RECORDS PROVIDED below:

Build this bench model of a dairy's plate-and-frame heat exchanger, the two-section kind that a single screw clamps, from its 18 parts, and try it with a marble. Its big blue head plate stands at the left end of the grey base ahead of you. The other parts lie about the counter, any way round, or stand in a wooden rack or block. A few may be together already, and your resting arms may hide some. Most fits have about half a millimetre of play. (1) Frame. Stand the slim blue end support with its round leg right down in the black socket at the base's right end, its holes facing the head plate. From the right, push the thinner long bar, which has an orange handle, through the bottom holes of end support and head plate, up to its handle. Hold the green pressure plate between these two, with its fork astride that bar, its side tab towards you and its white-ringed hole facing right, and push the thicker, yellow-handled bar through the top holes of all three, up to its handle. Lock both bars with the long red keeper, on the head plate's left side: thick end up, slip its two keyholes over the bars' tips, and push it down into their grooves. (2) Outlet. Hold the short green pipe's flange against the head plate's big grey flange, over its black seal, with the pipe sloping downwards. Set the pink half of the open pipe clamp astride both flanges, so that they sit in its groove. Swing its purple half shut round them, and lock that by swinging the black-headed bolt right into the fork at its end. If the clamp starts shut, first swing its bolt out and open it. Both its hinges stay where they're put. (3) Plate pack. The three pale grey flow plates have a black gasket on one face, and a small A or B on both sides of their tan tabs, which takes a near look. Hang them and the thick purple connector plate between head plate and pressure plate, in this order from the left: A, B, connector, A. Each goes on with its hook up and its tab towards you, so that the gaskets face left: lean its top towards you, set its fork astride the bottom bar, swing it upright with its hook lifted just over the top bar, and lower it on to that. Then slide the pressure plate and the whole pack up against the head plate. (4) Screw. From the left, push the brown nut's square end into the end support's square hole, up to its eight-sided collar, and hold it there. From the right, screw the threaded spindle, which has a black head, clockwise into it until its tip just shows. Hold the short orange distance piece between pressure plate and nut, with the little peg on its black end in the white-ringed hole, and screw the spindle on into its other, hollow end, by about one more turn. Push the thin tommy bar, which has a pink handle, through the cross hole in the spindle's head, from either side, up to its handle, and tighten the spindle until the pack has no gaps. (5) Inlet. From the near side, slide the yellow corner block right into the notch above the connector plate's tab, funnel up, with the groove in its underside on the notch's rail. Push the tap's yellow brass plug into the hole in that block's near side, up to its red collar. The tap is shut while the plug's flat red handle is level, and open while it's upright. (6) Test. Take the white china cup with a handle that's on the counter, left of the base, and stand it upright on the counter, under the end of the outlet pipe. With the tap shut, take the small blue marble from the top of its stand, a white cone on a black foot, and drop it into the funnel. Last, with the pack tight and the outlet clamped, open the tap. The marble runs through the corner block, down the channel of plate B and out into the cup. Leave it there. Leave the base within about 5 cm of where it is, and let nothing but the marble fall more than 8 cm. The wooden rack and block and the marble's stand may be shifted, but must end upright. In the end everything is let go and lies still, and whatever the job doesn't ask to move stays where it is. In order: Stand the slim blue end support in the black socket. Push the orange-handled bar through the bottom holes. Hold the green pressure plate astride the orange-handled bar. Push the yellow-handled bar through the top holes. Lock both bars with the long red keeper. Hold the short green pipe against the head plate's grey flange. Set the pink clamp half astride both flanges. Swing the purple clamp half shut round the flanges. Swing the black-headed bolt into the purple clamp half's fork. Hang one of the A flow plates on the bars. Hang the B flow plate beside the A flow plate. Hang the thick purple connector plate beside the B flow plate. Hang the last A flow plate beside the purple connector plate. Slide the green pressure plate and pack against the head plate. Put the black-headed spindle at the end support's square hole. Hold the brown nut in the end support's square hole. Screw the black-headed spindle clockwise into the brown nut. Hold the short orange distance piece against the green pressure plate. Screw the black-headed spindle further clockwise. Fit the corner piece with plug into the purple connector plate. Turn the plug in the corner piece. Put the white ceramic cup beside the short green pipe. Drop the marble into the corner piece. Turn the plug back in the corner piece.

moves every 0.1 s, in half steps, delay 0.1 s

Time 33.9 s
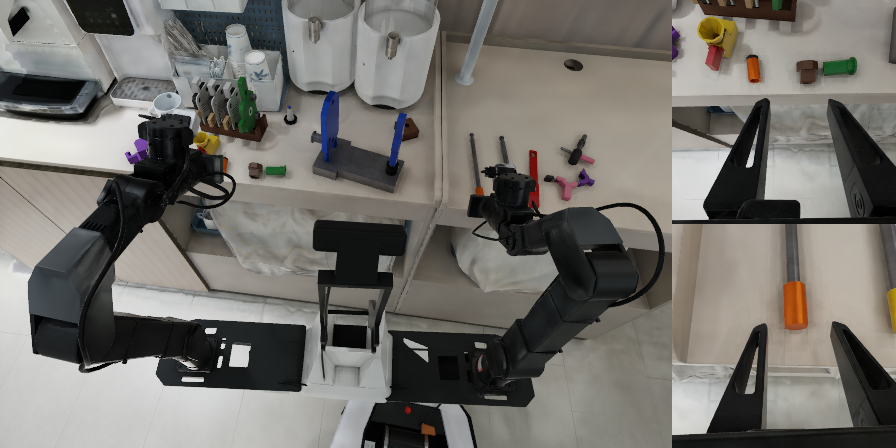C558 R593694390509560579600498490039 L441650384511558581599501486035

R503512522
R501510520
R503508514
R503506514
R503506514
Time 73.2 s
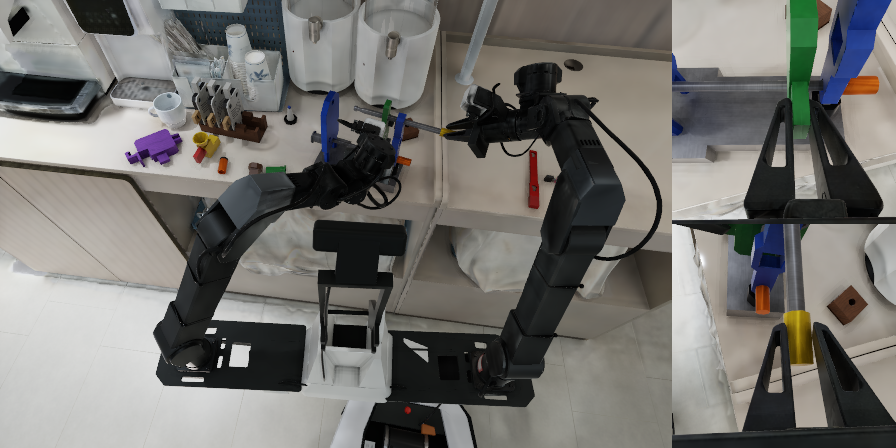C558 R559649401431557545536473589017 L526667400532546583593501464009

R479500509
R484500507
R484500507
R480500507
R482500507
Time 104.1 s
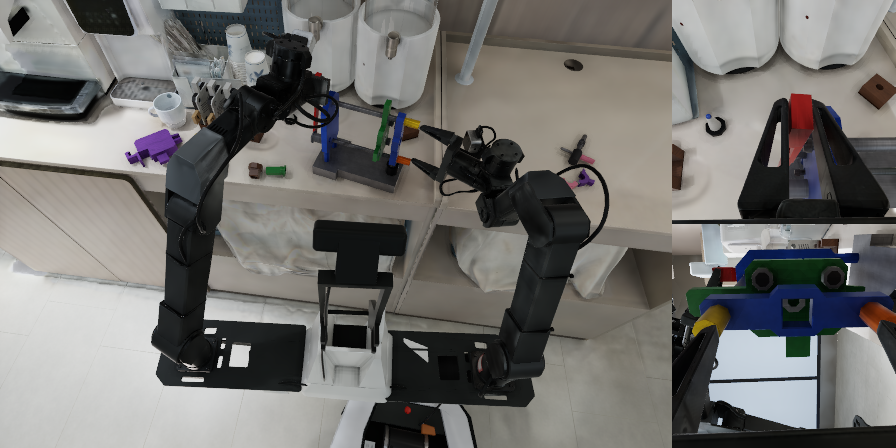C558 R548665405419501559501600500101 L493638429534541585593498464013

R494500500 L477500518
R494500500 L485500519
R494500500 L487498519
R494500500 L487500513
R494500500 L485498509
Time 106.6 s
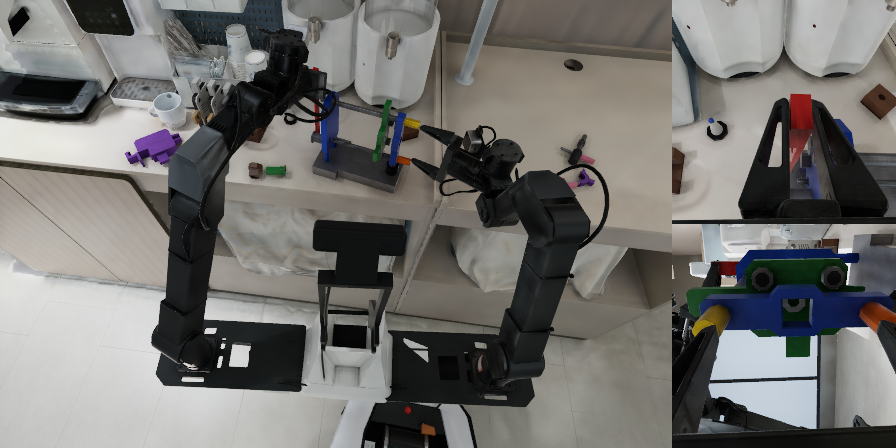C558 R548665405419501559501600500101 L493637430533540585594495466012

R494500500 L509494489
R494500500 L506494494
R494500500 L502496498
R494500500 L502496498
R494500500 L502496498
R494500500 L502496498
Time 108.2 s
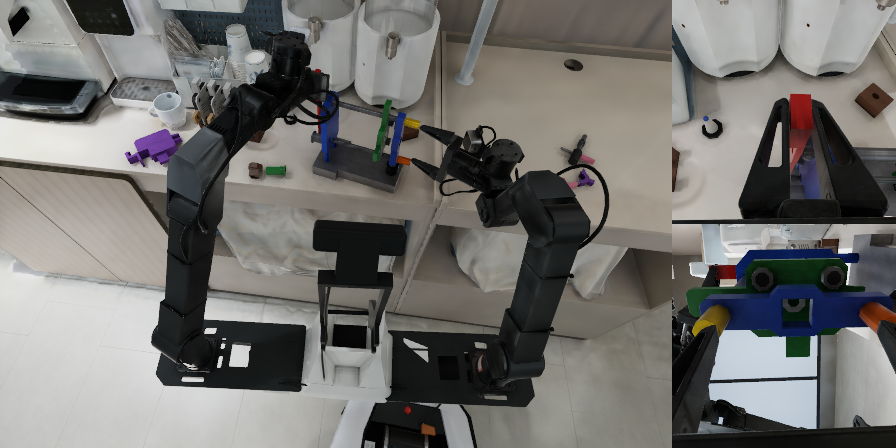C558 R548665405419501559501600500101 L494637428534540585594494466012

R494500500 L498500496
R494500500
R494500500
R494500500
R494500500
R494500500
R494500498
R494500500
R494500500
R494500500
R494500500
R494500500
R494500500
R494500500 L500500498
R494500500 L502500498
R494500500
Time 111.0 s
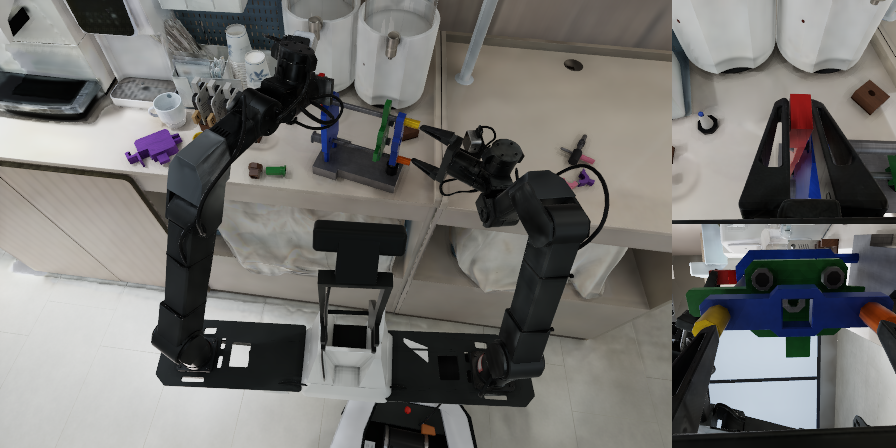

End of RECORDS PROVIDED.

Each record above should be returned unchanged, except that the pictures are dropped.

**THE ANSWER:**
Build this bench model of a dairy's plate-and-frame heat exchanger, the two-section kind that a single screw clamps, from its 18 parts, and try it with a marble. Its big blue head plate stands at the left end of the grey base ahead of you. The other parts lie about the counter, any way round, or stand in a wooden rack or block. A few may be together already, and your resting arms may hide some. Most fits have about half a millimetre of play. (1) Frame. Stand the slim blue end support with its round leg right down in the black socket at the base's right end, its holes facing the head plate. From the right, push the thinner long bar, which has an orange handle, through the bottom holes of end support and head plate, up to its handle. Hold the green pressure plate between these two, with its fork astride that bar, its side tab towards you and its white-ringed hole facing right, and push the thicker, yellow-handled bar through the top holes of all three, up to its handle. Lock both bars with the long red keeper, on the head plate's left side: thick end up, slip its two keyholes over the bars' tips, and push it down into their grooves. (2) Outlet. Hold the short green pipe's flange against the head plate's big grey flange, over its black seal, with the pipe sloping downwards. Set the pink half of the open pipe clamp astride both flanges, so that they sit in its groove. Swing its purple half shut round them, and lock that by swinging the black-headed bolt right into the fork at its end. If the clamp starts shut, first swing its bolt out and open it. Both its hinges stay where they're put. (3) Plate pack. The three pale grey flow plates have a black gasket on one face, and a small A or B on both sides of their tan tabs, which takes a near look. Hang them and the thick purple connector plate between head plate and pressure plate, in this order from the left: A, B, connector, A. Each goes on with its hook up and its tab towards you, so that the gaskets face left: lean its top towards you, set its fork astride the bottom bar, swing it upright with its hook lifted just over the top bar, and lower it on to that. Then slide the pressure plate and the whole pack up against the head plate. (4) Screw. From the left, push the brown nut's square end into the end support's square hole, up to its eight-sided collar, and hold it there. From the right, screw the threaded spindle, which has a black head, clockwise into it until its tip just shows. Hold the short orange distance piece between pressure plate and nut, with the little peg on its black end in the white-ringed hole, and screw the spindle on into its other, hollow end, by about one more turn. Push the thin tommy bar, which has a pink handle, through the cross hole in the spindle's head, from either side, up to its handle, and tighten the spindle until the pack has no gaps. (5) Inlet. From the near side, slide the yellow corner block right into the notch above the connector plate's tab, funnel up, with the groove in its underside on the notch's rail. Push the tap's yellow brass plug into the hole in that block's near side, up to its red collar. The tap is shut while the plug's flat red handle is level, and open while it's upright. (6) Test. Take the white china cup with a handle that's on the counter, left of the base, and stand it upright on the counter, under the end of the outlet pipe. With the tap shut, take the small blue marble from the top of its stand, a white cone on a black foot, and drop it into the funnel. Last, with the pack tight and the outlet clamped, open the tap. The marble runs through the corner block, down the channel of plate B and out into the cup. Leave it there. Leave the base within about 5 cm of where it is, and let nothing but the marble fall more than 8 cm. The wooden rack and block and the marble's stand may be shifted, but must end upright. In the end everything is let go and lies still, and whatever the job doesn't ask to move stays where it is. In order: Stand the slim blue end support in the black socket. Push the orange-handled bar through the bottom holes. Hold the green pressure plate astride the orange-handled bar. Push the yellow-handled bar through the top holes. Lock both bars with the long red keeper. Hold the short green pipe against the head plate's grey flange. Set the pink clamp half astride both flanges. Swing the purple clamp half shut round the flanges. Swing the black-headed bolt into the purple clamp half's fork. Hang one of the A flow plates on the bars. Hang the B flow plate beside the A flow plate. Hang the thick purple connector plate beside the B flow plate. Hang the last A flow plate beside the purple connector plate. Slide the green pressure plate and pack against the head plate. Put the black-headed spindle at the end support's square hole. Hold the brown nut in the end support's square hole. Screw the black-headed spindle clockwise into the brown nut. Hold the short orange distance piece against the green pressure plate. Screw the black-headed spindle further clockwise. Fit the corner piece with plug into the purple connector plate. Turn the plug in the corner piece. Put the white ceramic cup beside the short green pipe. Drop the marble into the corner piece. Turn the plug back in the corner piece.

moves every 0.1 s, in half steps, delay 0.1 s

Time 33.9 s
C558 R593694390509560579600498490039 L441650384511558581599501486035

R503512522
R501510520
R503508514
R503506514
R503506514
Time 73.2 s
C558 R559649401431557545536473589017 L526667400532546583593501464009

R479500509
R484500507
R484500507
R480500507
R482500507
Time 104.1 s
C558 R548665405419501559501600500101 L493638429534541585593498464013

R494500500 L477500518
R494500500 L485500519
R494500500 L487498519
R494500500 L487500513
R494500500 L485498509
Time 106.6 s
C558 R548665405419501559501600500101 L493637430533540585594495466012

R494500500 L509494489
R494500500 L506494494
R494500500 L502496498
R494500500 L502496498
R494500500 L502496498
R494500500 L502496498
Time 108.2 s
C558 R548665405419501559501600500101 L494637428534540585594494466012

R494500500 L498500496
R494500500
R494500500
R494500500
R494500500
R494500500
R494500498
R494500500
R494500500
R494500500
R494500500
R494500500
R494500500
R494500500 L500500498
R494500500 L502500498
R494500500
Time 111.0 s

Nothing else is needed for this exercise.